Tom Lane wrote:
> I wrote:
> > Well, that needs rethinking.  The unfreeze has to be a non-transactional
> > update (if our transaction rolls back, the unfreeze still has to
> > "stick", because we may have put dead tuples into the rel).
> Actually, this seems even messier than I thought.  Consider a
> transaction that does something transactional to a table's schema,
> thereby generating a new pg_class row (but not touching any data within
> the table), and then alters the table contents, requiring an unfreeze.
> An update to the apparently-current pg_class tuple is not good because
> that tuple might be rolled back.  An update to the last committed
> version doesn't work either.

Well, if a transaction modifies a table in some way, even without
changing the data, should generate an unfreeze event, because it will
need to lock the table; for example AlterTable locks the affected
relation with AccessExclusiveLock.  It's important for the
non-transactional change to the pg_class tuple be the very first in the
transaction, because otherwise the change could be lost; but other than
this, I don't think there's any problem.

Not that I had actually considered this problem, to be frank; but it
seems a nice side effect of how the unfreezing works.

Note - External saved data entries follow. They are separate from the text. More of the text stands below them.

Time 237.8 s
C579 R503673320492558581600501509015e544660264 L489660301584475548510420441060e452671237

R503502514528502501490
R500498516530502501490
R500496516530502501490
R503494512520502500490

> This seems real close to the recent discussions about how to put
> sequence data into a single one-row-per-sequence system catalog,
> specifically about how there were some parts of the sequence catalog
> data that should be transactional and some that should not be.
> I'm wondering if we need a second pg_class-derived catalog that carries
> just the nontransactional columns.

I hope we don't need to do this because ISTM it will be a very big change.

Alvaro Herrera                      
The PostgreSQL Company - Command Prompt, Inc.